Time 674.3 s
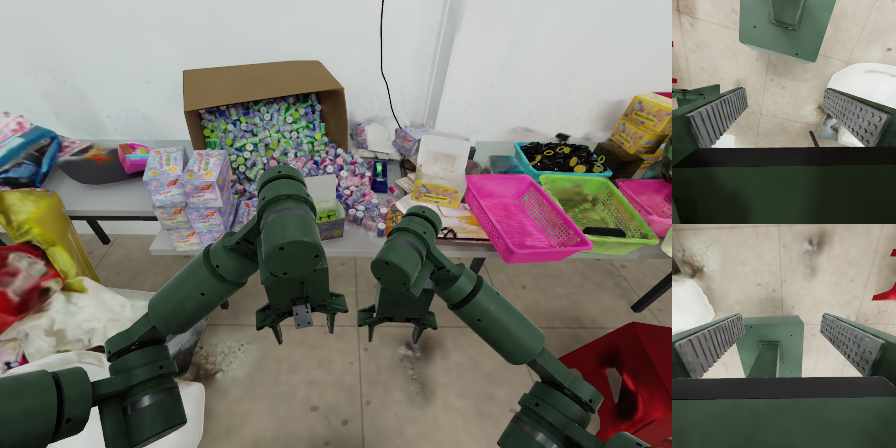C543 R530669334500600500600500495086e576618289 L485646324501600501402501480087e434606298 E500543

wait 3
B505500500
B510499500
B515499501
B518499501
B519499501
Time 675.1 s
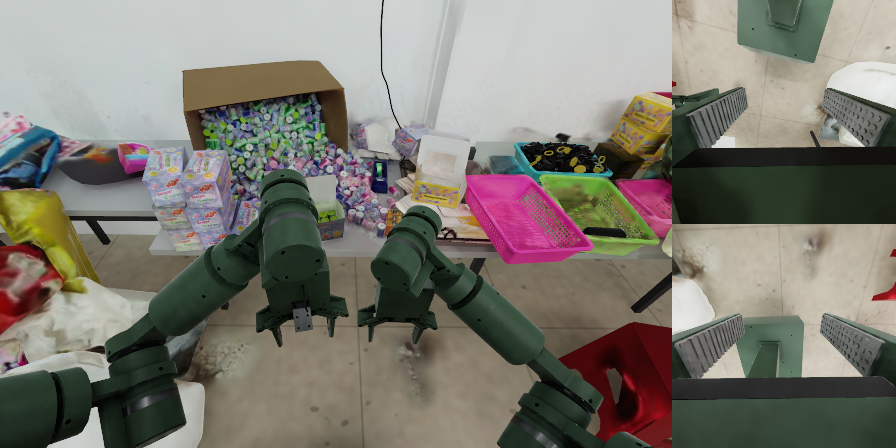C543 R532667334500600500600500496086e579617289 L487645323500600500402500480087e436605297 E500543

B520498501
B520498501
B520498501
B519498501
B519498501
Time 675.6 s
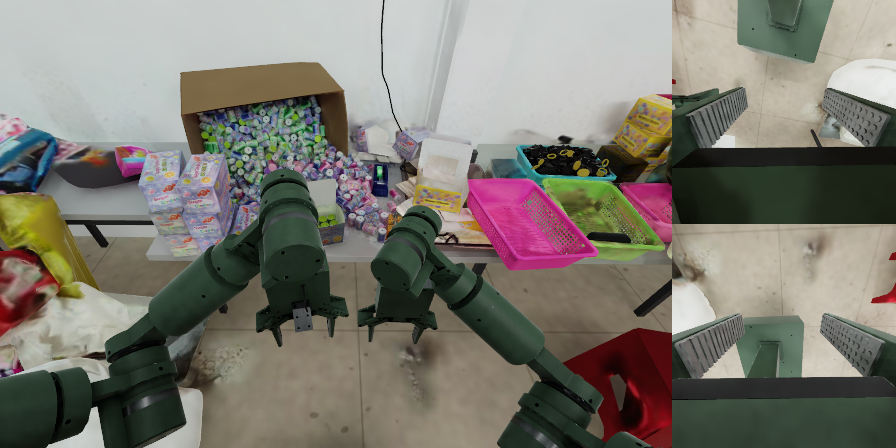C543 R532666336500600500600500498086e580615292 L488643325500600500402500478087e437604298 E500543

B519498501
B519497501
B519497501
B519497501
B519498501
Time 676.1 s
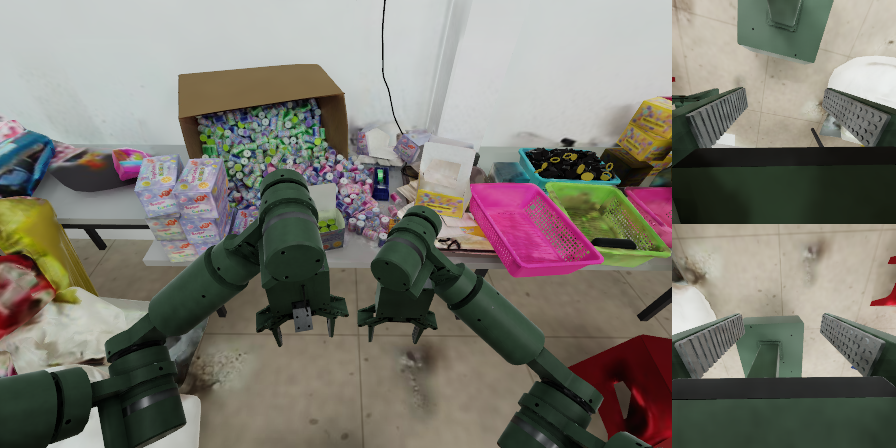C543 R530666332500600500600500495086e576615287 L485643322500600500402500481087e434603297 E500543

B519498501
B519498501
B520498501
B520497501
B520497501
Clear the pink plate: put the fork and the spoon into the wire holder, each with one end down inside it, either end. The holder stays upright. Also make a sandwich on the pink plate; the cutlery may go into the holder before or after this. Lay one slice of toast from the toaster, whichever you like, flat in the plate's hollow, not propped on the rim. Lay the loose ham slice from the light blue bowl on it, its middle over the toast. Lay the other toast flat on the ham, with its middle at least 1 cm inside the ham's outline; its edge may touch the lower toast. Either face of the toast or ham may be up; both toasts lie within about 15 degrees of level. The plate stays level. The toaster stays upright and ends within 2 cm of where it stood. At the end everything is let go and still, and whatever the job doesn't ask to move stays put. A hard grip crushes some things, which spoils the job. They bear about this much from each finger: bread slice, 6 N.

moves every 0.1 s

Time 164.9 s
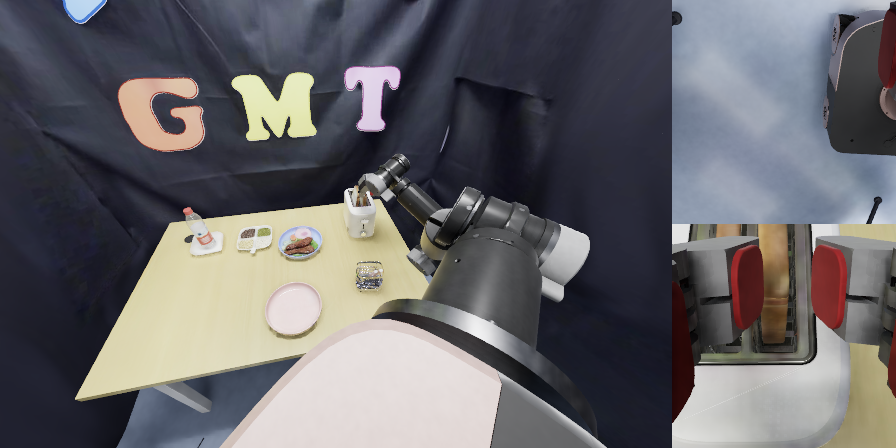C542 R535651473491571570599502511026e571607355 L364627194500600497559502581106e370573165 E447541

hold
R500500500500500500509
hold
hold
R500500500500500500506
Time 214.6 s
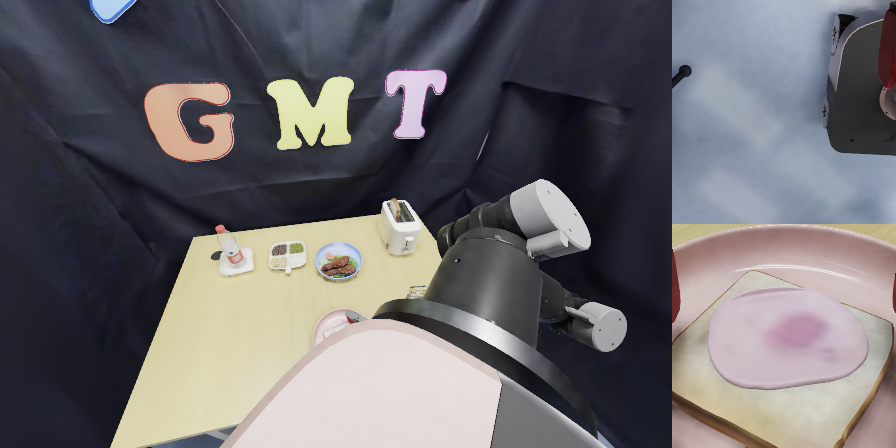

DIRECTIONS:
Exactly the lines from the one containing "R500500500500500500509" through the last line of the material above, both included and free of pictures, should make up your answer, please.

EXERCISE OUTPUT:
R500500500500500500509
hold
hold
R500500500500500500506
Time 214.6 s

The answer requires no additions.